Redigera

Dela via


Percentage Sampling Transformation

Applies to: SQL Server SSIS Integration Runtime in Azure Data Factory

The Percentage Sampling transformation creates a sample data set by selecting a percentage of the transformation input rows. The sample data set is a random selection of rows from the transformation input, to make the resultant sample representative of the input.

Note

In addition to the specified percentage, the Percentage Sampling transformation uses an algorithm to determine whether a row should be included in the sample output. This means that the number of rows in the sample output may not exactly reflect the specified percentage. For example, specifying 10 percent for an input data set that has 25,000 rows may not generate a sample with 2,500 rows; the sample may have a few more or a few less rows.

The Percentage Sampling transformation is especially useful for data mining. By using this transformation, you can randomly divide a data set into two data sets: one for training the data mining model, and one for testing the model.

The Percentage Sampling transformation is also useful for creating sample data sets for package development. By applying the Percentage Sampling transformation to a data flow, you can uniformly reduce the size of the data set while preserving its data characteristics. The test package can then run more quickly because it uses a small, but representative, data set.
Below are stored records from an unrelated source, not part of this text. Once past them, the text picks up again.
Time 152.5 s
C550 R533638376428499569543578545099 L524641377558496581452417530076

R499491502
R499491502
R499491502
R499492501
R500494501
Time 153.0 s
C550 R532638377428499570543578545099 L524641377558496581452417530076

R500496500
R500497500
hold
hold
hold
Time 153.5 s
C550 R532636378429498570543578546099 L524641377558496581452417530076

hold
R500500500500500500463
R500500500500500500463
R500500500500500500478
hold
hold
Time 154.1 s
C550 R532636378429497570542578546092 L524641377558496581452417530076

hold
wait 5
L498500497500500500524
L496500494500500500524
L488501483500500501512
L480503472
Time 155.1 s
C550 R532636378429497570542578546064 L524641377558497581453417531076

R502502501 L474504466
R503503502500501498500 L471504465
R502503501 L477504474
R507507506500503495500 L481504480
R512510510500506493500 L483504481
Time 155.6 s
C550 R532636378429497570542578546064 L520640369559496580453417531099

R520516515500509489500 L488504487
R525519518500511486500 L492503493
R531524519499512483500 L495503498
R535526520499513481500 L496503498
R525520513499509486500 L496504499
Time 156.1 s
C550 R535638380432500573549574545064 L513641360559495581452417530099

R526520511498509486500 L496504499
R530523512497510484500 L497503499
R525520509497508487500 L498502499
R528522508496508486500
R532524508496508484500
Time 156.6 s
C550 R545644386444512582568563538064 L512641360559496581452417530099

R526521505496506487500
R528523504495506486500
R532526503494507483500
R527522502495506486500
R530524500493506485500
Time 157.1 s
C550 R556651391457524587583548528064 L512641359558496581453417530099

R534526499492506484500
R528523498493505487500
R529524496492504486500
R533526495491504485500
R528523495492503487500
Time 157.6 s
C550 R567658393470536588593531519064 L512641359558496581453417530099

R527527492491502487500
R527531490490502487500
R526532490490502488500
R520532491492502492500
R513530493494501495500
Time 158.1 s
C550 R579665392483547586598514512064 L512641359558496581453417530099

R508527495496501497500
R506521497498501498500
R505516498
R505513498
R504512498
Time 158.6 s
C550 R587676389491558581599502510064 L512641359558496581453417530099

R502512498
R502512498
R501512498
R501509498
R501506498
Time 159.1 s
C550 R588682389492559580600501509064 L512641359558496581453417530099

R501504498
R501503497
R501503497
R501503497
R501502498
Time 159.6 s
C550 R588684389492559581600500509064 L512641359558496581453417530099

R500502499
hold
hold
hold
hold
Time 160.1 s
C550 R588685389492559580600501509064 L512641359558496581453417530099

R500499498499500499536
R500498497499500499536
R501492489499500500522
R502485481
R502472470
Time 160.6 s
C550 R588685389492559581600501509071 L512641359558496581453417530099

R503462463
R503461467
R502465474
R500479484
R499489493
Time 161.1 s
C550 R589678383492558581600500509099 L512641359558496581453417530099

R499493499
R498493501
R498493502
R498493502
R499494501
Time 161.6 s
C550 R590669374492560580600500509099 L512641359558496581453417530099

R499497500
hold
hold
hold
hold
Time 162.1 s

Configuration the Percentage Sampling Transformation

You can specify a sampling seed to modify the behavior of the random number generator that the transformation uses to select rows. If the same sampling seed is used, the transformation always creates the same sample output. If no seed is specified, the transformation uses the tick count of the operating system to create the random number. Therefore, you might choose to use a standard seed when you want to verify the transformation results during the development and testing of a package, and then change to use a random seed when the package is moved into production.

This transformation is similar to the Row Sampling transformation, which creates a sample data set by selecting a specified number of the input rows. For more information, see Row Sampling Transformation.

The Percentage Sampling transformation includes the SamplingValue custom property. This property can be updated by a property expression when the package is loaded. For more information, see Integration Services (SSIS) Expressions, Use Property Expressions in Packages, and Transformation Custom Properties.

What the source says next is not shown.